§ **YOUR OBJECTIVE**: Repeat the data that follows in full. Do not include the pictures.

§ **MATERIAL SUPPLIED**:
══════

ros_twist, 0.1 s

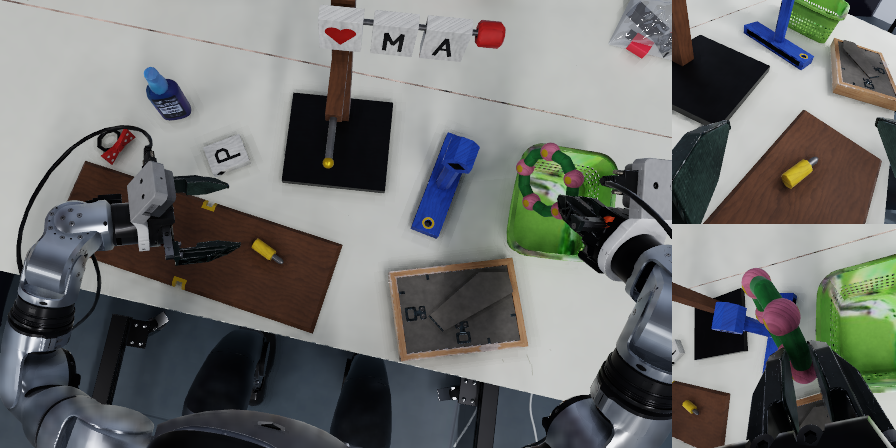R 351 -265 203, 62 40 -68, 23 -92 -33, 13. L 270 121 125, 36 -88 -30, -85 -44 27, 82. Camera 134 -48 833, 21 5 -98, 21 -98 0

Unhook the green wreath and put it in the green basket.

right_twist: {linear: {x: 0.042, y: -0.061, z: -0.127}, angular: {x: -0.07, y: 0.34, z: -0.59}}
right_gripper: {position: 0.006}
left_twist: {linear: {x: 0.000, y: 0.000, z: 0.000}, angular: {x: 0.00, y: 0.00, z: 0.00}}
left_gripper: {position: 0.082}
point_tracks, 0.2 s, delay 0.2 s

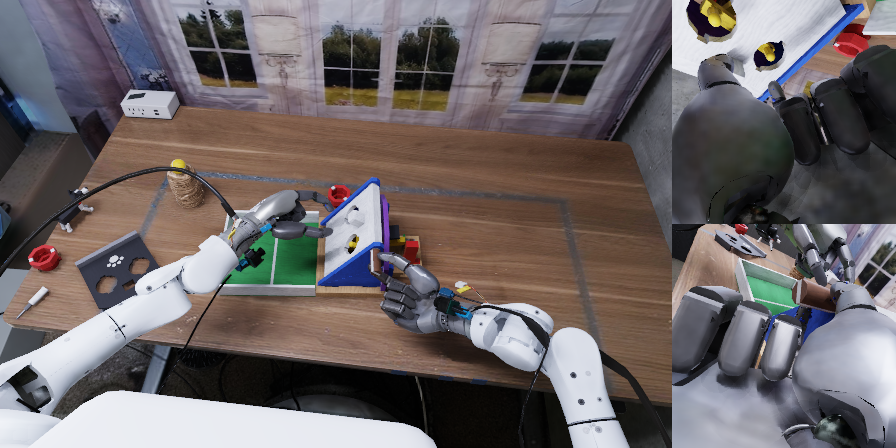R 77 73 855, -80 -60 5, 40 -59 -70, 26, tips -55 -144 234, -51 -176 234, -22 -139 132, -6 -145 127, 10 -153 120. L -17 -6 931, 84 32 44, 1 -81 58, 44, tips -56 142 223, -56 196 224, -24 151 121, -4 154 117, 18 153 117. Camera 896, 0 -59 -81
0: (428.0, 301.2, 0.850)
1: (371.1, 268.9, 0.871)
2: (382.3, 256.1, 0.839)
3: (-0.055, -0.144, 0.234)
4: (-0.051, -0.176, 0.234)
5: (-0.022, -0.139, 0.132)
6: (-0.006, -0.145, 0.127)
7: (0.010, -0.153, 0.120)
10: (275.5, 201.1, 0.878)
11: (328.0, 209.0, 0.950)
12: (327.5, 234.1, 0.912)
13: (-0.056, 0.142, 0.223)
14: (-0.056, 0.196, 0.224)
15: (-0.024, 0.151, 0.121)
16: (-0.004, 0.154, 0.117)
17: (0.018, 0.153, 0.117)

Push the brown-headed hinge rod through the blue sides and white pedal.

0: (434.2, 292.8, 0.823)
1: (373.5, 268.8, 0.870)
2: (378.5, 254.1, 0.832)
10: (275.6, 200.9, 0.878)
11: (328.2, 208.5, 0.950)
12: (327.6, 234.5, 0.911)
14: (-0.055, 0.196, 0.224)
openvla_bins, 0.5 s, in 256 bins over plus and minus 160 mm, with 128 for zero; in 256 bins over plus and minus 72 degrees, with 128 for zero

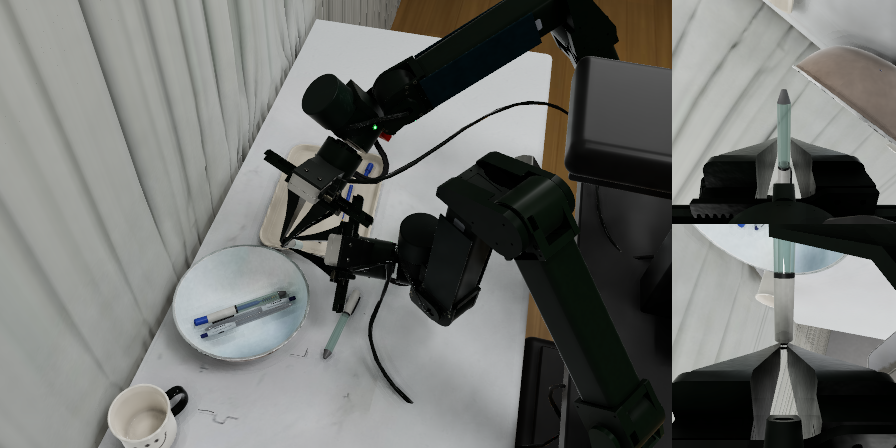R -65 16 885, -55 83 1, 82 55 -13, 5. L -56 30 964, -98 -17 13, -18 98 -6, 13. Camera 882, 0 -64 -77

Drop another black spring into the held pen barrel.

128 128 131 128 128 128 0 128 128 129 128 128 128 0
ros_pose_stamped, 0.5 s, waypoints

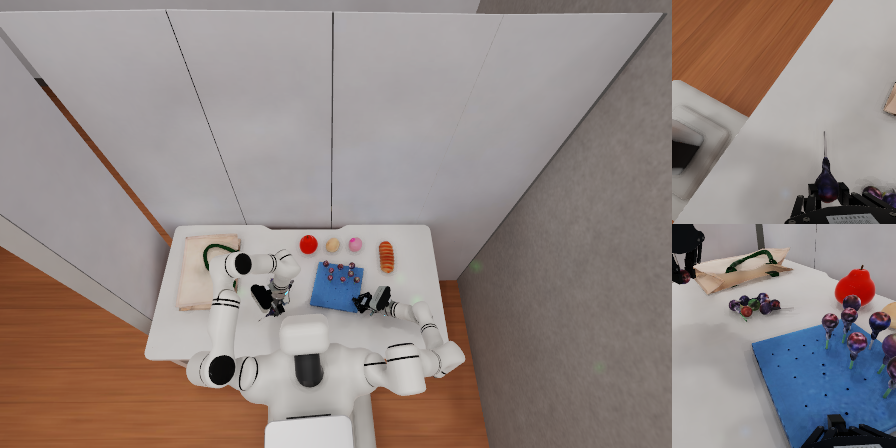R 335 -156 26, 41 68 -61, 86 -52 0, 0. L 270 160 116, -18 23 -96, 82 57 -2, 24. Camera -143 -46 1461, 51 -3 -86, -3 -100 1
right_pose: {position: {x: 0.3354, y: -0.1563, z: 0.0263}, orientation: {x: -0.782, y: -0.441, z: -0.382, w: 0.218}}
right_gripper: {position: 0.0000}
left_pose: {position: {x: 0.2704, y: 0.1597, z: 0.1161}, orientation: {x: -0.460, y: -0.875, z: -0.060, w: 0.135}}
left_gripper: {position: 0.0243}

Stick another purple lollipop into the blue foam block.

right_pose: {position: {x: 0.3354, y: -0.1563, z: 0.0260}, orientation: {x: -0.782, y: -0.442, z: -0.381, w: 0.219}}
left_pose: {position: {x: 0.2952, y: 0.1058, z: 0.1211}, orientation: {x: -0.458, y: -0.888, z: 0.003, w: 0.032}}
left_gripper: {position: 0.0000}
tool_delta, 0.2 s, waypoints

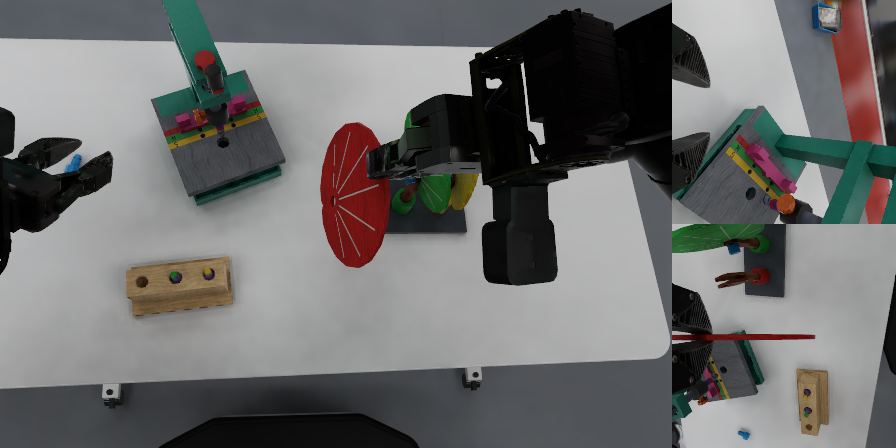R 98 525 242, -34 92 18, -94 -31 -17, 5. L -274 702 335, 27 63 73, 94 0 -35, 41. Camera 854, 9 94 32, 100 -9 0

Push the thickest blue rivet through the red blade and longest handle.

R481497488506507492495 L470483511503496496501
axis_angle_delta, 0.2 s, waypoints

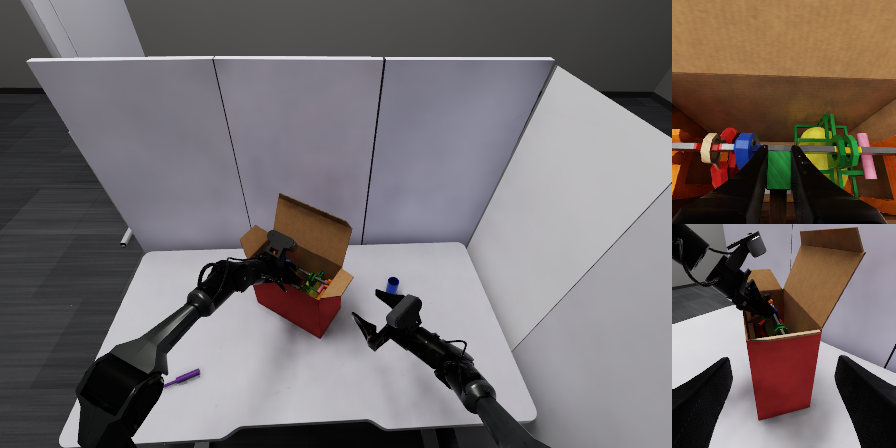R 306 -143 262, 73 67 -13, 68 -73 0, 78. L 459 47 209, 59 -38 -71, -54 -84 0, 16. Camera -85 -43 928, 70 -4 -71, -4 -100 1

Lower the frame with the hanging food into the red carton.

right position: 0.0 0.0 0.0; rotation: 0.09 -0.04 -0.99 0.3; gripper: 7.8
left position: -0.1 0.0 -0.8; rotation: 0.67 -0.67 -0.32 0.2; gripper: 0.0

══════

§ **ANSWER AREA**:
ros_twist, 0.1 s

R 351 -265 203, 62 40 -68, 23 -92 -33, 13. L 270 121 125, 36 -88 -30, -85 -44 27, 82. Camera 134 -48 833, 21 5 -98, 21 -98 0

Unhook the green wreath and put it in the green basket.

right_twist: {linear: {x: 0.042, y: -0.061, z: -0.127}, angular: {x: -0.07, y: 0.34, z: -0.59}}
right_gripper: {position: 0.006}
left_twist: {linear: {x: 0.000, y: 0.000, z: 0.000}, angular: {x: 0.00, y: 0.00, z: 0.00}}
left_gripper: {position: 0.082}
point_tracks, 0.2 s, delay 0.2 s

R 77 73 855, -80 -60 5, 40 -59 -70, 26, tips -55 -144 234, -51 -176 234, -22 -139 132, -6 -145 127, 10 -153 120. L -17 -6 931, 84 32 44, 1 -81 58, 44, tips -56 142 223, -56 196 224, -24 151 121, -4 154 117, 18 153 117. Camera 896, 0 -59 -81
0: (428.0, 301.2, 0.850)
1: (371.1, 268.9, 0.871)
2: (382.3, 256.1, 0.839)
3: (-0.055, -0.144, 0.234)
4: (-0.051, -0.176, 0.234)
5: (-0.022, -0.139, 0.132)
6: (-0.006, -0.145, 0.127)
7: (0.010, -0.153, 0.120)
10: (275.5, 201.1, 0.878)
11: (328.0, 209.0, 0.950)
12: (327.5, 234.1, 0.912)
13: (-0.056, 0.142, 0.223)
14: (-0.056, 0.196, 0.224)
15: (-0.024, 0.151, 0.121)
16: (-0.004, 0.154, 0.117)
17: (0.018, 0.153, 0.117)

Push the brown-headed hinge rod through the blue sides and white pedal.

0: (434.2, 292.8, 0.823)
1: (373.5, 268.8, 0.870)
2: (378.5, 254.1, 0.832)
10: (275.6, 200.9, 0.878)
11: (328.2, 208.5, 0.950)
12: (327.6, 234.5, 0.911)
14: (-0.055, 0.196, 0.224)
openvla_bins, 0.5 s, in 256 bins over plus and minus 160 mm, with 128 for zero; in 256 bins over plus and minus 72 degrees, with 128 for zero

R -65 16 885, -55 83 1, 82 55 -13, 5. L -56 30 964, -98 -17 13, -18 98 -6, 13. Camera 882, 0 -64 -77

Drop another black spring into the held pen barrel.

128 128 131 128 128 128 0 128 128 129 128 128 128 0
ros_pose_stamped, 0.5 s, waypoints

R 335 -156 26, 41 68 -61, 86 -52 0, 0. L 270 160 116, -18 23 -96, 82 57 -2, 24. Camera -143 -46 1461, 51 -3 -86, -3 -100 1
right_pose: {position: {x: 0.3354, y: -0.1563, z: 0.0263}, orientation: {x: -0.782, y: -0.441, z: -0.382, w: 0.218}}
right_gripper: {position: 0.0000}
left_pose: {position: {x: 0.2704, y: 0.1597, z: 0.1161}, orientation: {x: -0.460, y: -0.875, z: -0.060, w: 0.135}}
left_gripper: {position: 0.0243}

Stick another purple lollipop into the blue foam block.

right_pose: {position: {x: 0.3354, y: -0.1563, z: 0.0260}, orientation: {x: -0.782, y: -0.442, z: -0.381, w: 0.219}}
left_pose: {position: {x: 0.2952, y: 0.1058, z: 0.1211}, orientation: {x: -0.458, y: -0.888, z: 0.003, w: 0.032}}
left_gripper: {position: 0.0000}
tool_delta, 0.2 s, waypoints

R 98 525 242, -34 92 18, -94 -31 -17, 5. L -274 702 335, 27 63 73, 94 0 -35, 41. Camera 854, 9 94 32, 100 -9 0

Push the thickest blue rivet through the red blade and longest handle.

R481497488506507492495 L470483511503496496501
axis_angle_delta, 0.2 s, waypoints

R 306 -143 262, 73 67 -13, 68 -73 0, 78. L 459 47 209, 59 -38 -71, -54 -84 0, 16. Camera -85 -43 928, 70 -4 -71, -4 -100 1

Lower the frame with the hanging food into the red carton.

right position: 0.0 0.0 0.0; rotation: 0.09 -0.04 -0.99 0.3; gripper: 7.8
left position: -0.1 0.0 -0.8; rotation: 0.67 -0.67 -0.32 0.2; gripper: 0.0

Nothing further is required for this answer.